Important Dates
Description
The 4th edition of the SlavNER Shared Task focuses on the analysis of Named Entities in multilingual Web documents in Slavic languages.
Due to rich inflection, free word order, derivation, and other phenomena present in the the Slavic languages, work on Named Entities poses a challenging task. Fostering research & development on the problems of Named Entities — detecting mentions of names, lemmatization (normalization), classification, and cross-lingual matching — is crucial for cross-lingual information access and wider use of NLP in Slavic languages.

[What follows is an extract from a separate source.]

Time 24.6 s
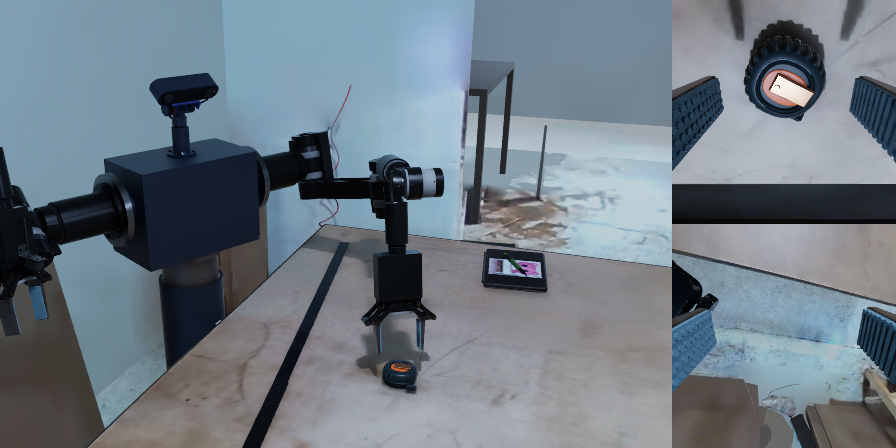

The 4rd edition of the shared task covers three languages:
- Czech,
- Polish,
- Russian.
and five types of named entities:
- persons,
- locations,
- organizations,
- events,
- products.
The Shared Task focuses on cross-lingual, document-level extraction of named entities — the systems should recognize, classify, and extract all named entity mentions in a document; detecting the position of each named entity mention is not required. Named-entity mentions should be lemmatized, and mentions referring to the same real-world object should be linked across documents and languages. The input text collection consists of sets of documents retrieved from the Web, each set being about a certain entity or event. The corpus was obtained by crawling the Web and parsing the HTML of documents.
IMPORTANT: it is NOT mandatory to participate in the full task, e.g., monolingual responses, without lemmatization of the extracted named entities, can be evaluated also.

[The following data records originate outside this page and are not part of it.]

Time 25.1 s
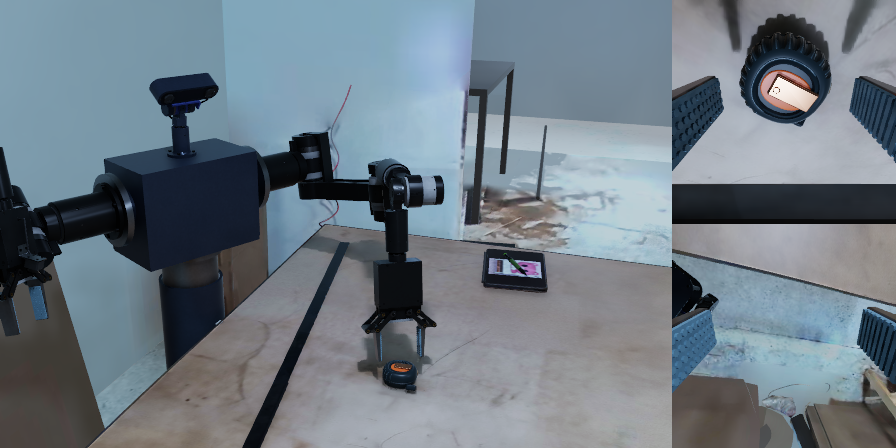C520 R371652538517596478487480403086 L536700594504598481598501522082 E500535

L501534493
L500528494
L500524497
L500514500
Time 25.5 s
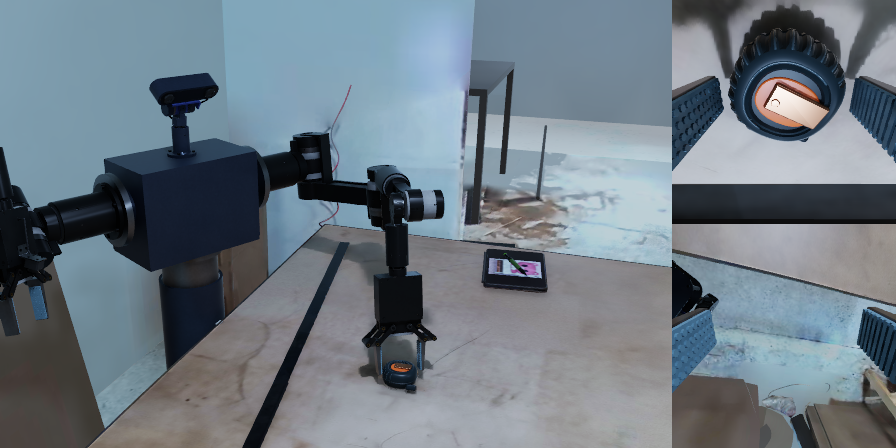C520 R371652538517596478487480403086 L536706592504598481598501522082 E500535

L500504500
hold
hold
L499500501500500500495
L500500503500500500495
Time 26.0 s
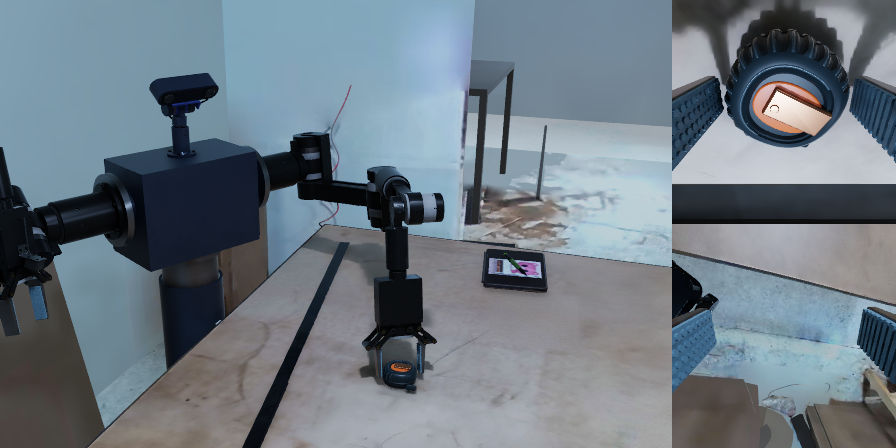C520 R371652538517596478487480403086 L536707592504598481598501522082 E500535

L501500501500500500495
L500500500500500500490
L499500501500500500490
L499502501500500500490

See the details about the 1st edition (2017) , 2nd edition (2019) and the 3rd edition (2021) of this shared task.
Participation
Teams that intend to participate should register by sending an email to: bsnlp@cs.helsinki.fi, which includes the following information:
- name of team,
- names of team members,
- contact person,
- contact email.
Detailed task description and system response guidelines
PDF: Detailed definition of the Shared Task, including system response guidelines and relevant input/output formats.
Data
Training data
The training data for this edition consist of training and test data from: the 2021 edition — the entire collection of links to the train/test data.

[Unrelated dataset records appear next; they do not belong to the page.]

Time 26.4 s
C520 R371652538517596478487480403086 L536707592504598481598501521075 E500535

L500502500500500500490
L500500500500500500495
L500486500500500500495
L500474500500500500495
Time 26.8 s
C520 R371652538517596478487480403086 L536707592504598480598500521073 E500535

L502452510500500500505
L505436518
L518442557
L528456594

Please see the previous editions as well:
2017, and
2019.
Please refer to task description papers from the previous editions,
2017
and 2019, for more details.
Participants are encouraged to exploit various external named-entity resources for the languages of the Shared Task, which can be found at the SIGSLAV Web Page.
Test Data
The test data set will consist of a set of documents related to a specific topic (about an entity or event), which is different from the topics in the existing training data sets from 2017, 2019 and 2021.
Tools
Consistency Check
A Java program that checks the consistency of the annotation files (including format, valid entity types, id assignment, etc.) can be found HERE.
Evaluation Metrics
A Java program that was used for evaluation can be found HERE. Please read the file readme.txt inside the archive for more details. Do not hesitate to contact us in case you encounter any problems.
Evaluation is carried out on the system response returned by the participants for the test corpora.
Named entity recognition (exact, case-insensitive matching) and lemmatization tasks are evaluated in terms of precision, recall, and F1 scores. In particular, as regards named entity recognition, two types of evaluations are carried out:
Relaxed evaluation: an entity mentioned in a given document is considered to be extracted correctly if the system response includes at least one annotation of a named mention of this entity (regardless of whether the extracted mention is base form);
Strict evaluation: the system response should include exactly one annotation for each unique form of a named mention of an entity that is referred to in a given document, i.e., capturing and listing all variants of an entity is required.
The document-level and cross-language entity matching task are evaluated using the Link-Based Entity-Aware metric (LEA) introduced in (Moosavi and Strube, 2016).
Please note that the evaluation is case-insensitive. That is, all named mentions in system response and test corpora are lower-cased.
Publication and Workshop
Participants in the shared task are invited to submit a paper to the SlavNLP 2023 workshop. Submitting a paper is not mandatory for participating in the Shared Task. Papers must follow the workshop submission instructions and will undergo regular peer review. Their acceptance will not depend on the results obtained in the shared task, but on the quality of the paper: clarity of presentation, etc. Authors of accepted papers will be informed about the evaluation results of their systems prior to the submission deadline. Accepted papers will appear in the ACL anthology. Accepted papers will be present at a session of the Slavic NLP 2023 Workshop specially dedicated to the Shared Task.
The deadline for the shared task paper is the same as for the workshop papers, see the Important dates page.